The Indian rupee (INR) has faced significant volatility in recent years, leading to a decline in its value against major currencies. In July 2013, the Reserve Bank of India (RBI) introduced measures to stabilize the currency, but these were deemed ineffective at the time. However, there may be new steps revealed soon to support the INR. One surprise could be if the central bank offers a Foreign Currency Non-Residential Bond (FCNR-B) deposit scheme, also known as an ‘NRI bond’, to encourage inflows and strengthen the INR.

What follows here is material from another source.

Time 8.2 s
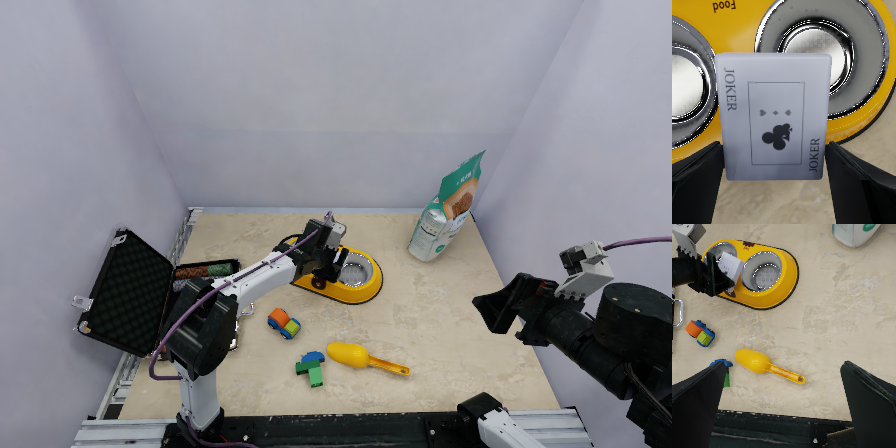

The RBI has been actively monitoring the situation and taking steps to stabilize the currency. In July 2013, it introduced a swap facility for banks to help them manage their dollar assets and liabilities. However, this measure was deemed ineffective at the time, as the INR continued to depreciate against the US dollar. Since then, the RBI has taken several other measures, including increasing interest rates, selling dollars from its reserves, and imposing capital controls to limit outflows of foreign currency.
Despite these efforts, the INR continues to face challenges. The country’s current account deficit widened in 2013, and the RBI has faced criticism for not doing enough to support the currency. In response, the central bank may introduce a new deposit scheme aimed at attracting foreign investment and strengthening the INR.
One possible option could be an FCNR-B deposit scheme, which would allow non-resident Indians (NRIs) and foreign investors to invest in Indian rupees. This would provide a stable source of funding for the RBI and help stabilize the currency. The RBI could also offer attractive interest rates on these deposits to encourage more investment.
While an FCNR-B deposit scheme may be seen as a surprise, it is not entirely unprecedented. In 2013, the RBI introduced a similar scheme called the ‘NRI bond’, which was well received by foreign investors. The success of this scheme could provide a model for future deposit schemes aimed at supporting the INR.